Luz, con el velo cubriendo su rostro como un sudario de incertidumbre, caminaba hacia el altar, el corazón latiendo al compás de cada paso. La mano de su padre, Antonio, firme pero temblorosa, era el único ancla en la vorágine de emociones que la envolvía. A su lado, Mateo la esperaba, su mirada fija en ella, una ventana abierta a la devoción pura y al amor que había desafiado todas las convenciones.

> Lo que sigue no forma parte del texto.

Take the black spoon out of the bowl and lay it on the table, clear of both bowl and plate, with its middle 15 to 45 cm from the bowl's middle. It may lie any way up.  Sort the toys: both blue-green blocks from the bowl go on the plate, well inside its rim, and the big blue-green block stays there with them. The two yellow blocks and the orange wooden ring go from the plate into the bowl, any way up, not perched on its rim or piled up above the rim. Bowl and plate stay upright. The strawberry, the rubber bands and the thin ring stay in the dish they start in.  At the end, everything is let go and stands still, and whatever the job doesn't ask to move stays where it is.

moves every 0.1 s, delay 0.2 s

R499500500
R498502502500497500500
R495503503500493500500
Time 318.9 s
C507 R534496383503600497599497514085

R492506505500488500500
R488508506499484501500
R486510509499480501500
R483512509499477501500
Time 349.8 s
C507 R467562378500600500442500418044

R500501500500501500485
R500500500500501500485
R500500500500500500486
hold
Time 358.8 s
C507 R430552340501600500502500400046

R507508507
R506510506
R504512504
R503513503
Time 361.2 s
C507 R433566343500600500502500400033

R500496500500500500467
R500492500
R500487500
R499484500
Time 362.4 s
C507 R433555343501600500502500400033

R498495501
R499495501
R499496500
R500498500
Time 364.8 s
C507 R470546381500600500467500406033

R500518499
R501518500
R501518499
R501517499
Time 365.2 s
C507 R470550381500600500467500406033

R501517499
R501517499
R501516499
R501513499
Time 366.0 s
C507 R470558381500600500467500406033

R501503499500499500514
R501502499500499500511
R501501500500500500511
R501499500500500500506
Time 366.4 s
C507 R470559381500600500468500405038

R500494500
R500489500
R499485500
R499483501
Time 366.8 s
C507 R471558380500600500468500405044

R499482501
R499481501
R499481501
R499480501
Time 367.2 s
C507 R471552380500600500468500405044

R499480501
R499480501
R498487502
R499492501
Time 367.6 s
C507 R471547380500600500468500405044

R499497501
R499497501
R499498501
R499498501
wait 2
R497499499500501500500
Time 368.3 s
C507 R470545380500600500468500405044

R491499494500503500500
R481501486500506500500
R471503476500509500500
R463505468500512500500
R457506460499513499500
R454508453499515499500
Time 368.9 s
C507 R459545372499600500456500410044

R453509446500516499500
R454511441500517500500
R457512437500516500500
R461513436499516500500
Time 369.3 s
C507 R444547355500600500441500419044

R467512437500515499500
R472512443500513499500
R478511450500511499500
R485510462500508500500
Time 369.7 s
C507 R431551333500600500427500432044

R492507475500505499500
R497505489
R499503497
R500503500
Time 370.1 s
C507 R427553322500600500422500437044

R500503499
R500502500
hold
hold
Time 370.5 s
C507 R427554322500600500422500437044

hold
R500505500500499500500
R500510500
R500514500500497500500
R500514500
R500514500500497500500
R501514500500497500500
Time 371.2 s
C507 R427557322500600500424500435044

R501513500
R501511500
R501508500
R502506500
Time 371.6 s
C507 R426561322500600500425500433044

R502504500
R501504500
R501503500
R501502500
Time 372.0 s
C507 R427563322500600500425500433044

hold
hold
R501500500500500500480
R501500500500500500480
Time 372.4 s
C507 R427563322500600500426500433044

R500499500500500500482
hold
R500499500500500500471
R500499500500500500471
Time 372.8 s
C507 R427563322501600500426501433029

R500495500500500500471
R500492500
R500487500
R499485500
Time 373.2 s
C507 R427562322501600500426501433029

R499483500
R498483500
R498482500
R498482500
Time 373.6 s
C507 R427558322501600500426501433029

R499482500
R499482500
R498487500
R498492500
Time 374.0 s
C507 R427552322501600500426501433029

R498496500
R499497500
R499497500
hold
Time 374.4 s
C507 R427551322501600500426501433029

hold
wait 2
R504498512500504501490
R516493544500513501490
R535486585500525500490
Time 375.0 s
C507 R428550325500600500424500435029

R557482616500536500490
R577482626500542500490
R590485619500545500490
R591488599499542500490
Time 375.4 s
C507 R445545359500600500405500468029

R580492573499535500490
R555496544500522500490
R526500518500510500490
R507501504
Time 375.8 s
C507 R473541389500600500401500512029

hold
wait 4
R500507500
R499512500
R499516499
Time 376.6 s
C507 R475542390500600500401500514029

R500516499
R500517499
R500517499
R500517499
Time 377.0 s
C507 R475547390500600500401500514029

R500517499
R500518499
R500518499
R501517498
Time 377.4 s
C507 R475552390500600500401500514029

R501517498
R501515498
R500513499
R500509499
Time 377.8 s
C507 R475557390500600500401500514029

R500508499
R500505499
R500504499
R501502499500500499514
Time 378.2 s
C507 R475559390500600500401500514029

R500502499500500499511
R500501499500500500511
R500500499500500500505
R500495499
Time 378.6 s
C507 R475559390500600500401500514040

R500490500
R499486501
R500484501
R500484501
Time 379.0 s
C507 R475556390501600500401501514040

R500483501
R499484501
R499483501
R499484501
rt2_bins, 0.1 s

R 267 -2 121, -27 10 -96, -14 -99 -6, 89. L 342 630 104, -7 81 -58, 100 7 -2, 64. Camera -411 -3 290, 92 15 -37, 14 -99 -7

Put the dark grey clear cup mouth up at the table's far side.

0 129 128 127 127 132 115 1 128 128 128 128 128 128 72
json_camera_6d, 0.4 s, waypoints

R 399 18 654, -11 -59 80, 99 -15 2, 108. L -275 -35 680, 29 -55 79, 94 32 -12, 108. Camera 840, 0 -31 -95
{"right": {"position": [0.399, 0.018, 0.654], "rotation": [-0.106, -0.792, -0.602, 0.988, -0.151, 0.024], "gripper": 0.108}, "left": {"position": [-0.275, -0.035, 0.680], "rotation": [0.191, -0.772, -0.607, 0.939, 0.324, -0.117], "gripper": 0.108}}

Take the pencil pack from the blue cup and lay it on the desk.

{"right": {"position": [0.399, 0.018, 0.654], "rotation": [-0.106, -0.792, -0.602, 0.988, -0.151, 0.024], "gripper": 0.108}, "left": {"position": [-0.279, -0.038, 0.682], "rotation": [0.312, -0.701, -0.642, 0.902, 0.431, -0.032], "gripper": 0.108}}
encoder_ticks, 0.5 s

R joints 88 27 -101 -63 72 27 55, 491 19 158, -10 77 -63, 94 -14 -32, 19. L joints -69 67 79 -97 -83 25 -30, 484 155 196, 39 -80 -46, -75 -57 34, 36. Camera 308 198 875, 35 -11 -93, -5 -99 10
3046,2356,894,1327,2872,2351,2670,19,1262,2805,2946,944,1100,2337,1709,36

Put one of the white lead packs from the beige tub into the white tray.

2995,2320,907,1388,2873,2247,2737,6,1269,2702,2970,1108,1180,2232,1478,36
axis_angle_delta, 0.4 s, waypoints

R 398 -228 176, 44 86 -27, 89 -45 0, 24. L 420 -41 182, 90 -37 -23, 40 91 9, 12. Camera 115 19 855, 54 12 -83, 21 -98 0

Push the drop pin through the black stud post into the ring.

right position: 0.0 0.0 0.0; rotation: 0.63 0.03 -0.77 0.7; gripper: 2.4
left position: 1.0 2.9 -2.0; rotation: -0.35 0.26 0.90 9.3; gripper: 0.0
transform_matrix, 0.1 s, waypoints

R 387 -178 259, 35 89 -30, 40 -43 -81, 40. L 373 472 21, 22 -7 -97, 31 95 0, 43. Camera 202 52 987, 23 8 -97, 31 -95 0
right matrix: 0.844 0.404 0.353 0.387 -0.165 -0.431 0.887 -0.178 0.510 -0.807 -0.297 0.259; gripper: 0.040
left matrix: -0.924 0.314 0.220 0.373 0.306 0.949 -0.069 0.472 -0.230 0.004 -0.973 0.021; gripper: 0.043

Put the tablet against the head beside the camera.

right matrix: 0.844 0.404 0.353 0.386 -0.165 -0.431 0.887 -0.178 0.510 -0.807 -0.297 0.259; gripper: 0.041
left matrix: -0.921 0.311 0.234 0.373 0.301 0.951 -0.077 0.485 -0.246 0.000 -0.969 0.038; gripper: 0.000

El sacerdote, con una solemnidad que ahora parecía macabra, iniciaba las palabras que debían sellar sus destinos. —Amados hermanos en Cristo, hoy nos hemos reunido...—
Fue entonces cuando el primer disparo rompió el encanto. Un estallido seco, violento, que resonó en las paredes de piedra de la ermita como un augurio funesto. El grito de Mateo, un gemido sordo que se apagó casi al instante, fue la señal del horror. Su cuerpo se sacudió, y luego, con una lentitud aterradora, se desplomó sobre las alfombras ceremoniales. La rosa roja que había ofrecido a Luz, un símbolo de su amor, ahora era una mancha carmesí sobre su pecho.
El pánico se desató. El murmullo de los invitados se convirtió en gritos de terror y confusión. Las damas de honor se llevaron las manos a la boca, los caballeros se levantaron instintivamente, buscando la fuente del ataque.
—¡Mateo!— El grito de Luz fue un alarido desgarrador que heló la sangre. Se arrodilló a su lado, ajena a todo, a las miradas, a los gritos, solo a la figura inerte de su amado. La sangre manchaba sus manos, su vestido, su alma.
Gezael, cuya impasibilidad de acero se resquebrajó por un instante, se abalanzó sobre su hermano. Sus manos, acostumbradas a firmar contratos y cerrar tratos, ahora intentaban desesperadamente detener la hemorragia. —¡Mateo! ¡Habla conmigo, hermano!— Su voz, usualmente fría y controlada, ahora estaba teñida de una urgencia desesperada. Vio el impacto, la herida, y la palidez que se extendía por el rostro de Mateo.
Don Raymundo, su rostro endurecido por la furia, levantó la vista hacia el campanario, donde un movimiento fugaz había delatado la presencia del tirador. Sus ojos, envueltos en una rabia ciega, recorrieron la escena. Vio a su hijo en el suelo, y la imagen de Antonio Pimentel, observando la escena con una expresión indescifrable, se convirtió en el blanco de su ira.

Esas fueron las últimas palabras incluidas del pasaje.